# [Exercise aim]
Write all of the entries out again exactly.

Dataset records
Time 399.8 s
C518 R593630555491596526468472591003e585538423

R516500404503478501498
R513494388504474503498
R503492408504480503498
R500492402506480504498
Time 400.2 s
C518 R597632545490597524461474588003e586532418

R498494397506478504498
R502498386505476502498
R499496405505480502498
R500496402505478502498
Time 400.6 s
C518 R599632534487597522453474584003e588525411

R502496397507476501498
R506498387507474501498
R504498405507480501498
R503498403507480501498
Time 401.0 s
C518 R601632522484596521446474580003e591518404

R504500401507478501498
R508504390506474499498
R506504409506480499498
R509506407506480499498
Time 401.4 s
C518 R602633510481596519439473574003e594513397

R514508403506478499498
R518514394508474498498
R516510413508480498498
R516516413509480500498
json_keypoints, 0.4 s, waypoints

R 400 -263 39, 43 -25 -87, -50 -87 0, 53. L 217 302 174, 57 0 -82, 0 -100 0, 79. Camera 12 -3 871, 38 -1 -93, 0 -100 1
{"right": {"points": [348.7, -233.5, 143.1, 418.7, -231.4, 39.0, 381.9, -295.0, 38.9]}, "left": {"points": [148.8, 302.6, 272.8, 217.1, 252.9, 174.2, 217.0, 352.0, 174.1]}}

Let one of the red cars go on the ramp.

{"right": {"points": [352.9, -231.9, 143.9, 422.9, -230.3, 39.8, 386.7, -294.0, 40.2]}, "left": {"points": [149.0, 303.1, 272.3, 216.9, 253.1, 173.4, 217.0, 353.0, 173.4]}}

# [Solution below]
Time 399.8 s
C518 R593630555491596526468472591003e585538423

R516500404503478501498
R513494388504474503498
R503492408504480503498
R500492402506480504498
Time 400.2 s
C518 R597632545490597524461474588003e586532418

R498494397506478504498
R502498386505476502498
R499496405505480502498
R500496402505478502498
Time 400.6 s
C518 R599632534487597522453474584003e588525411

R502496397507476501498
R506498387507474501498
R504498405507480501498
R503498403507480501498
Time 401.0 s
C518 R601632522484596521446474580003e591518404

R504500401507478501498
R508504390506474499498
R506504409506480499498
R509506407506480499498
Time 401.4 s
C518 R602633510481596519439473574003e594513397

R514508403506478499498
R518514394508474498498
R516510413508480498498
R516516413509480500498
json_keypoints, 0.4 s, waypoints

R 400 -263 39, 43 -25 -87, -50 -87 0, 53. L 217 302 174, 57 0 -82, 0 -100 0, 79. Camera 12 -3 871, 38 -1 -93, 0 -100 1
{"right": {"points": [348.7, -233.5, 143.1, 418.7, -231.4, 39.0, 381.9, -295.0, 38.9]}, "left": {"points": [148.8, 302.6, 272.8, 217.1, 252.9, 174.2, 217.0, 352.0, 174.1]}}

Let one of the red cars go on the ramp.

{"right": {"points": [352.9, -231.9, 143.9, 422.9, -230.3, 39.8, 386.7, -294.0, 40.2]}, "left": {"points": [149.0, 303.1, 272.3, 216.9, 253.1, 173.4, 217.0, 353.0, 173.4]}}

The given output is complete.